Lobistas se confundem com a própria política. Desde o século 17, esses senhores recendendo a fumo e uísque rondam os saguões dos hotéis de Washington, D.C. cavando oportunidades nem sempre republicanas, muitos sem nenhum pudor de exercitar o talento para fazer dinheiro, lícito ou não, e transformar a influência uma mercadoria rendosa. Quatro séculos depois, mulheres bonitas e mordazes como Margaret Elizabeth Sloane também aprenderam a transitar por esses terrenos pantanosos, valendo-se de predicados que a sua bela figura ostenta. Perfeccionista como sempre, John Madden faz de “Armas na Mesa” um brilhante estudo de personagem, tendo por pano de fundo o alcance da indústria bélica nos Estados Unidos.
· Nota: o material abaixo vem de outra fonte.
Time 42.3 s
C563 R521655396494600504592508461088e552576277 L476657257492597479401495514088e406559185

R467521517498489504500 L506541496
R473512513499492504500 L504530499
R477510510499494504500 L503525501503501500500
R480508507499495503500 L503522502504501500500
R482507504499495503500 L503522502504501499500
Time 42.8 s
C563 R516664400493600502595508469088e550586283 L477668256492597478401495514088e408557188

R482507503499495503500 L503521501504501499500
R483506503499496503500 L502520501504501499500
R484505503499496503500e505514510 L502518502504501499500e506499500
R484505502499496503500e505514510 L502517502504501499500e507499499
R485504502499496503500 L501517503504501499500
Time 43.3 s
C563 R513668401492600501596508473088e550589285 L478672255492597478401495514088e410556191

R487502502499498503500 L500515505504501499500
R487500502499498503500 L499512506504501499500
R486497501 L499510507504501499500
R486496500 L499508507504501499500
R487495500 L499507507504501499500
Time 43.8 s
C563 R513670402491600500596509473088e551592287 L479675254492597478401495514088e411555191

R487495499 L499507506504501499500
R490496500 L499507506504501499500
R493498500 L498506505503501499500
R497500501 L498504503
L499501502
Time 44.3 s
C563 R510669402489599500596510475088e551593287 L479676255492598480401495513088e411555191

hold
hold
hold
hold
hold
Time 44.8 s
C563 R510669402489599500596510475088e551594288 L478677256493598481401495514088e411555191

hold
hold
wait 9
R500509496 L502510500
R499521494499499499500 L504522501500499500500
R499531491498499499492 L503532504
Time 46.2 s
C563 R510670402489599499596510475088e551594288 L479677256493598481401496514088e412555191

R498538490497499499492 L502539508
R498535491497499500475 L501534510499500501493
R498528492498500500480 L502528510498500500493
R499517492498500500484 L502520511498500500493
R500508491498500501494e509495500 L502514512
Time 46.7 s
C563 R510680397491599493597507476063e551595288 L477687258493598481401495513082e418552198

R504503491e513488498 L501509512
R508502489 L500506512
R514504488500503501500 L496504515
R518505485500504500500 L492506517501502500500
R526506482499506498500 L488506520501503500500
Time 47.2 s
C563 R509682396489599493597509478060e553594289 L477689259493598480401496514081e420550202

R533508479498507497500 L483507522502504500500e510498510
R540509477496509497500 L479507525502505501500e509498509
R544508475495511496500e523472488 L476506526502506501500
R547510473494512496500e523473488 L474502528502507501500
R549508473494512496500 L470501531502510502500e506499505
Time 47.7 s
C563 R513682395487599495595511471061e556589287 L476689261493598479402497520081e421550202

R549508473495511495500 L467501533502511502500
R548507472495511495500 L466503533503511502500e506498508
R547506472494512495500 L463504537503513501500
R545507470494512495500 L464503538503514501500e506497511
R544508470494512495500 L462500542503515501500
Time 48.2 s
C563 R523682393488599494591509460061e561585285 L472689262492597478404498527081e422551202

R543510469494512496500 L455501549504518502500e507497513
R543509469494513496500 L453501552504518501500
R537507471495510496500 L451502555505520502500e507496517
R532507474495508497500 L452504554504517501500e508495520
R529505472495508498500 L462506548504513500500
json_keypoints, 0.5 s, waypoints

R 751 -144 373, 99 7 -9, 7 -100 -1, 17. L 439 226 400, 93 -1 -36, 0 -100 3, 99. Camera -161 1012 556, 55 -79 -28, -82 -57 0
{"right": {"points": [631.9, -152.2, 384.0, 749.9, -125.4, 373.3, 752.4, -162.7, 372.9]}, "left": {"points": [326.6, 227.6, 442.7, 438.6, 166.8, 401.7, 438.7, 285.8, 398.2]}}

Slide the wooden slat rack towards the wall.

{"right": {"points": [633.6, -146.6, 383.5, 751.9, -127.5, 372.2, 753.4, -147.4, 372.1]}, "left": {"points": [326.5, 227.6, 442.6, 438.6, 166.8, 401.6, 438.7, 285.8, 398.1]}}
E vai além.
Branca de Neve e a bruxa
Mirando seu reflexo, a senhorita Sloane recita não o célebre “Espelho, espelho meu” — bem que poderia ser —, mas uma espécie de discurso para consagrar sua vitória no começo de mais um dia de trabalho. Workaholic assumida e orgulhosa, ela dorme pouquíssimo, não sossega enquanto tudo não esteja a seu gosto e para isso chega a ficar acesa por até dezesseis horas todos os dias, à custa das anfetaminas e barbitúricos que guarda numa caixa de prata na bolsa. Minutos depois, o roteiro de Jonathan Perera
mostra a protagonista diante do “vovô” Ronald Sperling, uma das raposas mais felpudas do Capitólio, tendo de detalhar sua atividade na Cole Kravitz & Waterman, um prestigioso escritório de representação comercial junto ao setor público, acusada de ter subornado burocratas e oferecido propina a parlamentares. Tudo encenação.
Onde tudo começou
Madden dedica boa parte do filme a remexer o passado de Sloane. Três meses e uma semana antes do depoimento ao Senado, ela decidira confrontar seu antigo empregador e transferir-se para uma organização bem menor, liderada por Rodolfo Schmidt, um sujeito meio bonachão e idealista, que defende aprimorar os mecanismos de comercialização de armas. A primeira das várias boas cenas de Jessica Chastain é justamente com Mark Strong, na saída de um convescote temático. Ela sabe do jeito mais inusitado com quem está falando e, a partir daí, Chastain vai costurando as subtramas, todas empenhadas em tentar imiscuir os universos paralelos da intimidade e do tanque de guerra que Sloane é como profissional. Além de viciada em pílulas, Sloane gosta de recorrer a piadas sobre padres lascivos e freiras burras quando alguém parece não saber do que está falando e contrata garotos de programa, fugindo das armadilhas da vida conjugal. Elizabeth Sloane é um caos ambulante.
Freios e contrapesos
“Armas na Mesa” não é tão feliz na exposição da tragédia do onipresente arsenal em todos os estratos da sociedade americana, mas é capaz de compensar essas fraquezas quando mira Sloane. O diretor de fotografia Sebastian Blenkov sublinha o contraste das roupas escuras e sóbrias da protagonista com sua pele alva, e desta com o cabelo ruivo e a boca vermelho-sangue, capturando a aura de fera e dama da personagem. Chastain dá o show habitual, sublinhando o cinismo de Sloane como a estratégia de defesa de uma mulher num ambiente e num negócio masculinos, no que, como mostra o desfecho, tinha razão. Sloane vence, mas só depois de perder tudo.